暴走族風バイクに乗って花道から入場したアニマルとホークの姿に、8万人以上のファンが熱狂。テッド・デビアス、I.R.S組と戦い、アニマルがデビアスをロープに投げてI.R.Sとの誤爆を誘発させた。よろめくデビアスを捕獲したアニマルがパワースラムでとどめを刺し、8万人のファンを総立ちにさせた。WWFタッグ王座戦には、元大相撲・琴天山(琴天太)で全日本プロレス入門したジョン・テンタがアースクエイクのリングネームでタッグ王者としてタイフーンと組んで出場し、確実に王座防衛を成功させた。

WWFヘビー級王座戦では90年から抗争が続いた王者ランディ・サベージ-アルティメット・ウォリアー戦が組まれた。試合のなかったリック・フレアーの介入でサベージが左足を負傷して敗退する波乱だった。セミファイナルでは怪奇VSアフリカン対決の異色対決が実現。「地獄の墓堀人」ジ・アンダーテイカーが、全日本プロレス参戦の初代ジャイアント・キマラことカマラと対戦。敵セコンド乱入でアンダーテイカーが反則勝ちした。

メインイベントのWWFインターコンチネンタル王座戦では、義理の兄弟が対決した。王者ブレット・ハートに義弟ブリティッシュ・ブルドッグ(デイビーボーイ・スミス)が挑戦。試合前、ハートの妹でブルドッグの妻ダイアナ夫人が複雑な心境を吐露し、心配そうにスタンドで観戦。ハートによる執拗(しつよう)な裸絞め、シャープシューター(サソリ固め)などをしのいだブルドッグがリバース式回転エビ固めで勝利を収めて王座を奪取した。

次々と花火が打ち上げられる中、ハート一族で繰り広げられた抗争はノーサイドに。勝者ブルドッグ、ダイアナ夫人、王座陥落したハートの3人が並んで8万人のファンの声援に応じる最高のフィナーレとなった。英マンチェスター出身のブルドッグがWWFインターコンチネンタル王座ベルトを獲得したことで、英国のプロレスファンも大満足の幕切れとなった。

30年の時を経て、22年9月、英国にスタジアム大会が戻る。

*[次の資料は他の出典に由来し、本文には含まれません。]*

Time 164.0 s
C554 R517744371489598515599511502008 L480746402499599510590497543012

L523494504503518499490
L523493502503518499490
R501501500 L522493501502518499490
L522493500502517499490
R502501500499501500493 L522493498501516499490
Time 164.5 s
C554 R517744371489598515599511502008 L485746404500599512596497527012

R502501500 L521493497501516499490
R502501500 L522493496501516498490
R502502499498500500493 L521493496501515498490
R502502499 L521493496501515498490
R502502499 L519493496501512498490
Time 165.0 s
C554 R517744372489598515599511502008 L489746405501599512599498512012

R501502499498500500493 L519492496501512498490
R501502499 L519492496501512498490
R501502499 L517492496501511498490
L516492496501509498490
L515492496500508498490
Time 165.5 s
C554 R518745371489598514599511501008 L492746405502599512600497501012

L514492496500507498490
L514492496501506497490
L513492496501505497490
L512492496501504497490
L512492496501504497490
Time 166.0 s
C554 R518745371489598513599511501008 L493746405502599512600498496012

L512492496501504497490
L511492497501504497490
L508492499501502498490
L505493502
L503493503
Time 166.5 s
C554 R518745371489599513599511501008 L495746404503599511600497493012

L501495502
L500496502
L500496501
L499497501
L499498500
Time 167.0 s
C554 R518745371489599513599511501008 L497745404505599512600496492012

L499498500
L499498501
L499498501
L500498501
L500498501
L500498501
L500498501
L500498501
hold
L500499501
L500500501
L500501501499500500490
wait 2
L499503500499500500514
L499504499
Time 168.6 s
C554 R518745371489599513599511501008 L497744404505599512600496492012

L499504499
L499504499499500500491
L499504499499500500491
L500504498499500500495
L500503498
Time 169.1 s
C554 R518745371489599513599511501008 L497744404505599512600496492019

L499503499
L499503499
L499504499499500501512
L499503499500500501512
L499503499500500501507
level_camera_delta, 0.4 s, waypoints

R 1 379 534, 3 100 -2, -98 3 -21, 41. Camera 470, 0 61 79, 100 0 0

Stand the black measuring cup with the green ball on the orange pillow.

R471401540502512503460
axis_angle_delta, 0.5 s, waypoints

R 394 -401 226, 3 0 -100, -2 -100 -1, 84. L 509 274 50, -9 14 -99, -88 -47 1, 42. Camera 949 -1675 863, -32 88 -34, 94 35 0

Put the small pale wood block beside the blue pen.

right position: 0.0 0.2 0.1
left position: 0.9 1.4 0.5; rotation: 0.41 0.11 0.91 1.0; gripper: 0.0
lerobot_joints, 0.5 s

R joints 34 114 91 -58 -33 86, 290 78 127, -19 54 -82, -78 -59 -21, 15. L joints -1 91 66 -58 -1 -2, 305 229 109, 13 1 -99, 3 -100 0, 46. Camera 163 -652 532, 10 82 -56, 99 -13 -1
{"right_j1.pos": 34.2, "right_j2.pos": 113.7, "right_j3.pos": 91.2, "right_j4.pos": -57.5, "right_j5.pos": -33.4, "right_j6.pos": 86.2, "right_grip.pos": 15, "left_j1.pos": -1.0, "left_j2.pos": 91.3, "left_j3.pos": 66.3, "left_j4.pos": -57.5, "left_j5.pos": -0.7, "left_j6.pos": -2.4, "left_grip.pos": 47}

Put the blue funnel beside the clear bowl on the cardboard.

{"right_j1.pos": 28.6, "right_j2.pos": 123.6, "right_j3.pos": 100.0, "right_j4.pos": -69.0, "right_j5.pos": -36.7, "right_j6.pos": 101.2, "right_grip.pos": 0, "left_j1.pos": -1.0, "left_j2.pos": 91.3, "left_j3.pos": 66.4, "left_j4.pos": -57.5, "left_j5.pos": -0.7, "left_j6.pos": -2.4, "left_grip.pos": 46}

ブルドックに代わり、英スコットランド出身の元WWEヘビー級王者ドリュー・マッキンタイアがWWEヘビー、ユニバーサル統一王者ローマン・レインズに挑戦する。両者には30年前のメインイベントで繰り広げられた親族による「メロドラマ」はない。強者同士による好ファイトとなる。マッキンタイアが母国エースとしてのプライドを見せるか。700日以上最高位王座を保持してきた絶対王者レインズが王者の意地をみせるのか。

30年前、ブルドッグのセコンドには元WBA、WBC、IBF世界ヘビー級統一王者レノックス・ルイス(英国)がいた。マッキンタイアのセコンドに、WWE参戦経験のある現WBC世界ヘビー級王者タイソン・フューリー(英国)がつくようなことがあれば、大きな話題となりそうだ。【藤中栄二】(ニッカンスポーツ・コム/連載「WWEの世界」)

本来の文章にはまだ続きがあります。